Muscle Loss
Your body's hormonal changes during menopause affect your muscle growth. While menopause happens around age 50, women in their 30s lose a half pound of muscle each year. Muscle mass burns more calories than fat cells do. Once created, fat cells never disappear; they wait for new food to make them expand. When your body has more fat and less muscle, your metabolism downshifts. Packing on more pounds often starts during perimenopause, the 2 to 8 years before menopause. On average, women gain about a pound a year. Losing those pounds, often gained around your waist, requires a healthy diet and an exercise plan.
Americans spend at least $40 billion a year on diets and weight-loss products. Many dieters steadily regain the weight, and it's confusing to sort through all of the nutritionists' advice.
Eating Healthier
Dietitians often suggest healthy lifestyle changes, rather than following a one-diet-fits-all-menopausal-women plan. With a few changes to your eating habits, you can take about a pound off each week and keep it off. By eating less processed foods and adding more natural ingredients, such as whole grains, fruits and vegetables, you can drop those extra pounds.
Mayo Clinic dietitians say that if you're limiting calories to 2,000 per day, you should get 45 to 65 percent from carbohydrates. Carbs include whole grains, beans and nutrition-packed fruits. If you're perimenopausal and don't like to exercise much, though, limit yourself to 1,800 calories a day. If you eat less than that, you won't get the vitamins and minerals you need. Be sure to drink skim and low-fat milk or eat low-fat yogurt and cheeses for calcium, because menopause is when bones start losing their density and can break more easily.
What to Eat
Between 10 and 35 percent of your calories should come from protein. Eat more nuts, seeds, chicken, turkey and seafood, especially salmon and fish that's rich in Omega-3 oils, because they are packed with protein. Beans, lentils and soy are also rich in protein.

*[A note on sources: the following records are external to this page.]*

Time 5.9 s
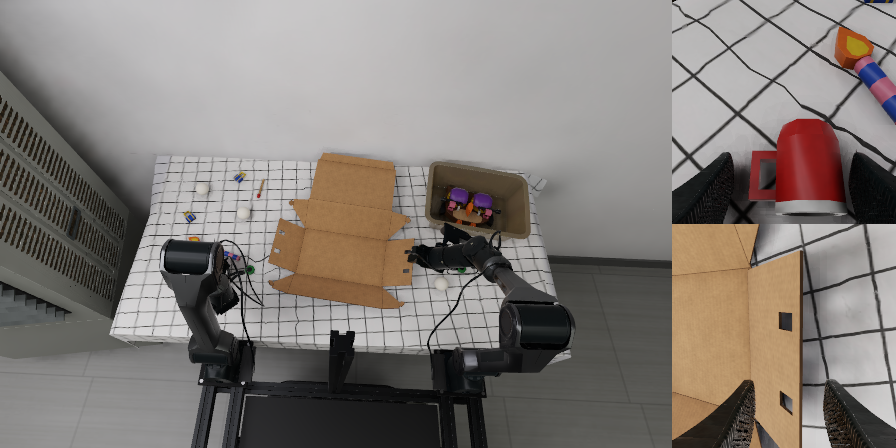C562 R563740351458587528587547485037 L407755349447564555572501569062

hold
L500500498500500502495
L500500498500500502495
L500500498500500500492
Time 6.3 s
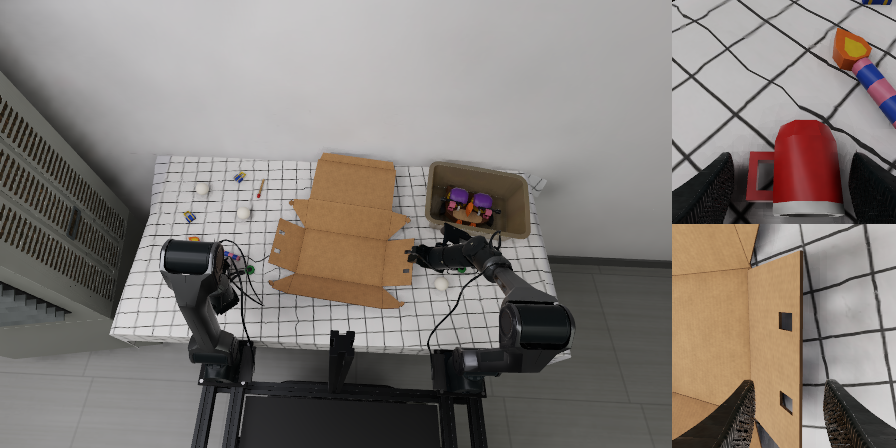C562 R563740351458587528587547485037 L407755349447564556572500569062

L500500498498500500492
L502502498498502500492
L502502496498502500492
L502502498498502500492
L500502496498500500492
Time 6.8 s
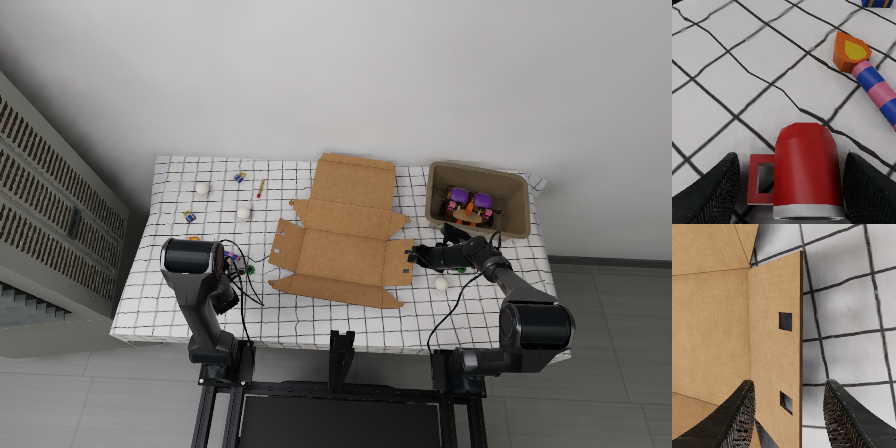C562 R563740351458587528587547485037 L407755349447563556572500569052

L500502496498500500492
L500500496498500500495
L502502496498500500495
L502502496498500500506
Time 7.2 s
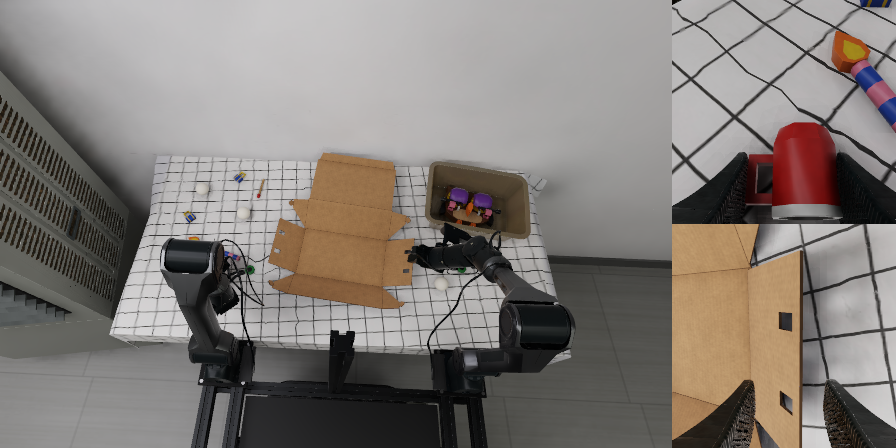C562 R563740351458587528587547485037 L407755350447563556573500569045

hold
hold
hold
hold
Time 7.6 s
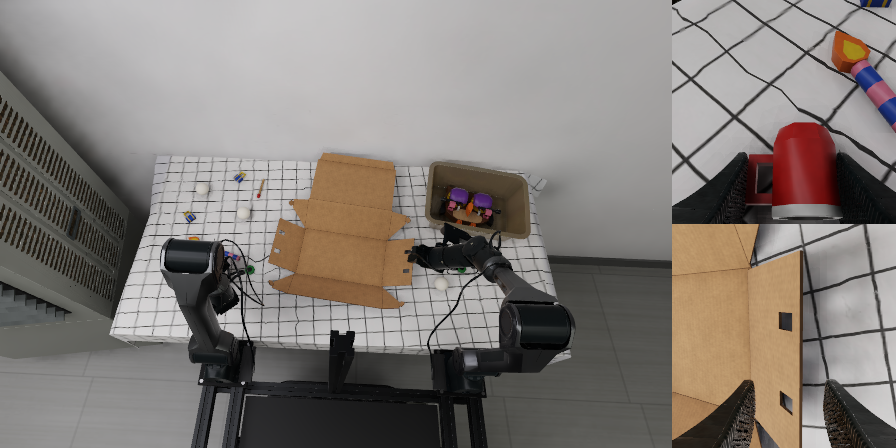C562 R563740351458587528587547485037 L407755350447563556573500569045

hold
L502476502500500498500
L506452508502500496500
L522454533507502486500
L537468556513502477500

As you age, your body takes longer to digest food. Increasing your fiber intake pushes the food through your system more quickly and prevents constipation. Fiber, which comes from plants and isn't digested or absorbed in your body, is either soluble or insoluble. Vegetables, wheat bran and other whole grains are good insoluble fiber sources. Soluble fiber exists in oats, dried beans and some fruits, such as apples and oranges.
Nutritionists recommend smaller portions of meat, usually about 4 or 5 ounces each meal. Red meat has saturated fat, which can increase cholesterol levels. Choose leaner or fat-free meat or chicken without the skin, where most of the fat is concentrated. Bake or broil your meat to avoid vegetable oil fat.
Fried chicken, crackers, cookies, cake and donuts are definite no-no's, and you should also avoid candy, potato chips and other junk food. By reading the nutrition labels carefully, you can find food that has no trans or saturated fat.
Skipping Meals
Some dieters skip breakfast, but studies show that people who eat a healthy breakfast can concentrate better. Your breakfast should consist of whole grain breads, bagels, cereal or a low-fat bran muffin; protein-packed hard-boiled eggs, peanut butter, lean meat or fish; fruits; vegetables; and skim or low-fat dairy products. Wash it down with some 100-percent fruit or vegetable juice that lacks extra sugar.
If you love to nosh, eating five or six small meals daily may be the best advice. Carry some walnuts or almonds with you to munch on. Drinking water flavored with lemons or limes makes you feel less hungry between meals.
While it's hard to fight a craving for your favorite chocolate, learning to eat strawberries, apples and tangerines will satisfy your sweet tooth. And once you start eating more natural foods, you'll have more energy to tackle the mood swings and hot flashes that usually accompany menopause.